Ci si deve anche preoccupare di avere nella propria camera una sorgente di gioia. Che mai? Può essere una pianta viva. La pianta allieta perché in essa senza posa qualche cosa cresce, e verdeggia, e fiorisce. Oppure un quadro allegro, una veduta di paesi attraverso i quali una volta tu abbia vagabondato. Riempiti gli occhi di tale visione di tanto in tanto. Com'é ampio! Com'é fresco il bosco, e chiaro il cielo! Come sono libere le cime! Questo è mio, tutto mio. O una canzone. Cantala per te. E tutto in te si farà chiaro. O una bella poesia: agisce come una bevanda fresca in un lungo viaggio in mezzo alla polvere. E poi di nuovo all'opera!

Malumore e malinconia

Ancora uno sguardo ai grandi nemici della gioia.

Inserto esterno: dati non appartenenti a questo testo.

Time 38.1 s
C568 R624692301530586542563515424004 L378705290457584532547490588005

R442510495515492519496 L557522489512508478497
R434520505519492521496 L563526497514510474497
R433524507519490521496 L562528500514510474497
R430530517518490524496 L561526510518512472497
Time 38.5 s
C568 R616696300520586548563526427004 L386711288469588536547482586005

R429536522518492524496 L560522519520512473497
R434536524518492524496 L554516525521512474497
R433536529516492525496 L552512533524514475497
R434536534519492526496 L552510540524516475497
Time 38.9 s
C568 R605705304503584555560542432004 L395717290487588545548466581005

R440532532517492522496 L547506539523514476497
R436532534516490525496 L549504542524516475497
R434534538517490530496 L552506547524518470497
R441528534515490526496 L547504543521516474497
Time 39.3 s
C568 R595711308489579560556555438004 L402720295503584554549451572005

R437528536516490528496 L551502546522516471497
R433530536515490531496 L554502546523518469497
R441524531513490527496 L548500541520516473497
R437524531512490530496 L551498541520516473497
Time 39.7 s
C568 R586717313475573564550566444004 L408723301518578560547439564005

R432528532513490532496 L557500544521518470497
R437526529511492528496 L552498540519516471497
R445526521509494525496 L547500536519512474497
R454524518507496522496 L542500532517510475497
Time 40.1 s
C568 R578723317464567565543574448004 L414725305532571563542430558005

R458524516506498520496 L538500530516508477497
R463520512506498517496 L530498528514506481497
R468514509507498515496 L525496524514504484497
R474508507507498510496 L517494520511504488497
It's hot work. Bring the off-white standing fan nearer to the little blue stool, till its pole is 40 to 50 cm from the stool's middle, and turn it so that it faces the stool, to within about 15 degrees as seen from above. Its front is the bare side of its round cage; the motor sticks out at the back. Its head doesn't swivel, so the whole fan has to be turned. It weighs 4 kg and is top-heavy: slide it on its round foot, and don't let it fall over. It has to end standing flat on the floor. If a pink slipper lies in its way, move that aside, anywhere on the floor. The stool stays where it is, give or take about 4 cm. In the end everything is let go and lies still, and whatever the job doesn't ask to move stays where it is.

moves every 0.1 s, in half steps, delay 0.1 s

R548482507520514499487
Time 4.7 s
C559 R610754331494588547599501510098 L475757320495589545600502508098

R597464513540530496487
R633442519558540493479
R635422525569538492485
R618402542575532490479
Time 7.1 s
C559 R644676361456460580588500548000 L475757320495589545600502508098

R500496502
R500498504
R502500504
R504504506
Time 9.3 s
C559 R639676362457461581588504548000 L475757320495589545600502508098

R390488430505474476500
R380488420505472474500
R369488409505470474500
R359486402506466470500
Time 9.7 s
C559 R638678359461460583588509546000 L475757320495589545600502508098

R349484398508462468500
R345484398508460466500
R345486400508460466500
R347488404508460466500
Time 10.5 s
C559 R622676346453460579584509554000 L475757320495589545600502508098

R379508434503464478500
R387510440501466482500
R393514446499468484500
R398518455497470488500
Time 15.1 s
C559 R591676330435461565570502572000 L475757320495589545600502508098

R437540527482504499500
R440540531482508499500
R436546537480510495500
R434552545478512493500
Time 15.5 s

E tra quelli non è il dolore. Esso rende forti e profondi. Rende efficiente la gioia stessa. Ne parleremo un'altra volta. Ma ve ne sono due che si devono sterminare: il malumore e la malinconia. Il malumore deriva dalle piccole seccature quotidiane. Da un cuore suscettibile, che se la prende sempre a male, che non sa ridere, scusare, lasciar correre. Teniamoci lontano da tutto questo. È come avere degli insetti nocivi nell'anima. Bisogna spazzarli via e proprio dal principio, appena si mostrano, subito.

L'altro nemico è la malinconia. Una forza oscura che disgrega l'anima, se la lasciamo avanzare. Ma si può signoreggiarla, credilo, si può.  A una condizione tuttavia; appena si mostra, subito contro, non appena l'abbiamo avvertita. Ma subito, senza seguire il suo gioco! Se essa solo una volta si é infiltrata dentro di te, non ne sarai libero per tutto il giorno e forse neppure per parecchi giorni.

Un consiglio per la sera

Per concludere, ancora un piccolo consiglio: la sera, prima di coricarci, diciamoci con tranquillità e con fiducia: Domani sarò lieto. Rappresentiamoci come sarà il quadro di noi lieti, eretti, liberi, che procediamo durante il giorno, lavoriamo, parliamo, trattiamo con le persone. Questo sono io, domani. Diciamocelo più volte. È un pensiero produttivo, che opera tutta la notte, nell'anima, tacitamente, ma sicuramente. Non ce ne accorgiamo, ma al mattino tutto è  più splendente di ciò che  sarebbe stato di solito. E così ogni mattina, ogni sera, e non lasciamoci distogliere da alcun insuccesso. Il giorno, infine, se ne è andato. E allora esaminiamoci: mi sono dato da fare? Facciamo i nostri conti e poi prendiamo la nuova decisione: domani andrà meglio.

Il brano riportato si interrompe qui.